Abstract
Objective
To demonstrate, by a cost-effectiveness analysis, the efficiency of mechanical thrombectomy (MT) versus medical management (MM) in patients with a low Alberta Stroke Program Early CT Score (ASPECTS) from the RESCUE Study.
Methods
A cost-effectiveness model was designed to project both direct medical costs and quality-adjusted life-years (QALYs) of MT versus MM in eight European countries (Spain, UK, France, Italy, Belgium, Germany, Sweden, and the Netherlands). Our model was created based on previously published health-economic data in those countries. Procedure costs, acute, mid-term, and long-term care costs were projected based on expected modified Rankin Scale (mRS) scores as reported in the RESCUE-Japan LIMIT trial.
Results
MT was found to be a cost-effective option in eight different countries across Europe (Spain, Italy, UK, France, Belgium, Germany, the Netherlands, and Sweden). with a lifetime incremental cost-effectiveness ratio varying from US$2 875 to US$11 202/QALY depending on the country. A cost-effectiveness acceptability curve showed 100% acceptability of MT at the willingness to pay (WTP) of US$40 000 for the eight countries.
Conclusions
MT is efficient versus MM alone for patients with low ASPECTS in eight countries across Europe. Patients with a large ischemic core could be treated with MT because it is both clinically beneficial and economically sustainable.
Keywords: Stroke, Thrombectomy, Economics
WHAT IS ALREADY KNOWN ON THIS TOPIC
Current guidelines from the European Stroke Organisation–European Society for Minimally Invasive Neurological Therapy recommend mechanical thrombectomy (MT) only in patients with Alberta Stroke Program Early CT Score (ASPECTS) ≥6. The efficiency of MT in patients with large established infarcts is yet to be defined.
WHAT THIS STUDY ADDS
This cost-effectiveness model demonstrates that MT is cost-effective for patients with acute ischemic stroke with a large ischemic core (defined as ASPECTS 3–5), compared with medical management over a lifetime horizon and healthcare perspective.
HOW THIS STUDY MIGHT AFFECT RESEARCH, PRACTICE OR POLICY
MT in patients with acute ischemic stroke with a large ischemic core provides both clinical and economic benefits. Resource allocation and budgetary analyses should be followed to establish the implications of treating a larger population at a national and local level.
Introduction
Stroke is the third most frequent cause of death in Europe and the fourth cause of premature death. Around the world, approximately 15 million people each year will have stroke, resulting in an estimated 5.5 million deaths.1 One in six people worldwide will experience a stroke in their lifetime, and about 87% of all strokes are ischemic.1 Of patients who survive, approximately 50% have some type of disability, with 26% dependent on others for daily living and 20% requiring institutional care.2 Due to the likelihood of an increased incidence of cardiovascular diseases, optimizing stroke care is essential and requires efficient patient triage, transport, treatment, and funding.

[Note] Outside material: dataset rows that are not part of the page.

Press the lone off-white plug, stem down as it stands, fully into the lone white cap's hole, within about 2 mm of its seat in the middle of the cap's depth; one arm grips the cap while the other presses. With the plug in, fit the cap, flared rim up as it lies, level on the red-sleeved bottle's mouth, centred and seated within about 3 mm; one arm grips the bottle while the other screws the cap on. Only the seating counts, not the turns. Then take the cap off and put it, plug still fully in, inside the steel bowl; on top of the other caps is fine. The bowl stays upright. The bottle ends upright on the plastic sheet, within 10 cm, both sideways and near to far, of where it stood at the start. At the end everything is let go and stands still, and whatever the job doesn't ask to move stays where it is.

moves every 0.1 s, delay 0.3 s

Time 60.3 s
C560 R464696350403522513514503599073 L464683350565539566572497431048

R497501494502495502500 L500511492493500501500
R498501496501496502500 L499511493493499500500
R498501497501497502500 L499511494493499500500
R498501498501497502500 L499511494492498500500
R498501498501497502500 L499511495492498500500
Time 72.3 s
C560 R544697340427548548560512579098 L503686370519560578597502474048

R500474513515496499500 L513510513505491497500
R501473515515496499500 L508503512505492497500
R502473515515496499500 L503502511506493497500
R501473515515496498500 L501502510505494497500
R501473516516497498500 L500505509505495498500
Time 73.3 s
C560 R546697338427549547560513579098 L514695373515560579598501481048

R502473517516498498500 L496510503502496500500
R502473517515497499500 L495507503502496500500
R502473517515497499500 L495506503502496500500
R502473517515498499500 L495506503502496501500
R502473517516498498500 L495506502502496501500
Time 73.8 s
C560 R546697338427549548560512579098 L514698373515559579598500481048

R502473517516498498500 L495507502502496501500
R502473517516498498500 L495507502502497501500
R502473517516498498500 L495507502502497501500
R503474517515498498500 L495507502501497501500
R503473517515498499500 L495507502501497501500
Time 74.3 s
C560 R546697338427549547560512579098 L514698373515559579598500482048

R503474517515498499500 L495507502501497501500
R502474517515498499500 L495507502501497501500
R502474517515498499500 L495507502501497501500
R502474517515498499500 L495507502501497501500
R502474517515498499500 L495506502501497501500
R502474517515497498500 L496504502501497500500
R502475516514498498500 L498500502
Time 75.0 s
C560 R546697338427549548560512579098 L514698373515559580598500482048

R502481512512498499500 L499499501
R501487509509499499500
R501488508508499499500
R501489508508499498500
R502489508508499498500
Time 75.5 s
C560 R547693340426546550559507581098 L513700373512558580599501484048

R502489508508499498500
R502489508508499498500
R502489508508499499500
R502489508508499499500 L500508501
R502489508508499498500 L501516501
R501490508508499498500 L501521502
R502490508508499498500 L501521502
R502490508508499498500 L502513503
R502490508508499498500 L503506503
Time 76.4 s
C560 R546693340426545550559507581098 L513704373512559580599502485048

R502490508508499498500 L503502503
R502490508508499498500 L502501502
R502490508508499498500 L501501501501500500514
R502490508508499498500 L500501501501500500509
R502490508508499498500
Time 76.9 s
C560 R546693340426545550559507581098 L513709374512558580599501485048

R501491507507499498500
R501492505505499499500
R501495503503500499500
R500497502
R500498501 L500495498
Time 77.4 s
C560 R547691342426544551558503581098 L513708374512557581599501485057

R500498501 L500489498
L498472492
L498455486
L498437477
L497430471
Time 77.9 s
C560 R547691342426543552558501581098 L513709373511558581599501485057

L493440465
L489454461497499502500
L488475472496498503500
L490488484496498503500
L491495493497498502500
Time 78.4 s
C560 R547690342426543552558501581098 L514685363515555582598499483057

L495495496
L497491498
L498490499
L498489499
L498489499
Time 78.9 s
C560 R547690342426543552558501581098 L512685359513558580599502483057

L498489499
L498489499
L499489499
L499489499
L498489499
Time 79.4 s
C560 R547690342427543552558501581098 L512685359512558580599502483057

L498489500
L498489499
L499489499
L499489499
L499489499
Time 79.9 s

The Alberta Stroke Program Early CT Score (ASPECTS) is the most established scale to evaluate brain parenchyma before any intervention. It is used in all hospitals because of its availability through the use of non-contrast CT and its interobserver concordance. In accordance with European guidelines, patients with an ASPECTS ≥6 should receive mechanical thrombectomy (MT) treatment, whereas patients with an ASPECTS <6 may be treated with medical management (MM) alone.3
Last year, the RESCUE-Japan LIMIT trial was published, a randomized clinical trial focusing on patients with a low ASPECTS and comparing MT with MM. Results showed that a good clinical outcome measured by a modified Rankin Scale (mRS) score 0–2 was achieved twice as often with MT as with MM alone (14% vs 7.8%, respectively).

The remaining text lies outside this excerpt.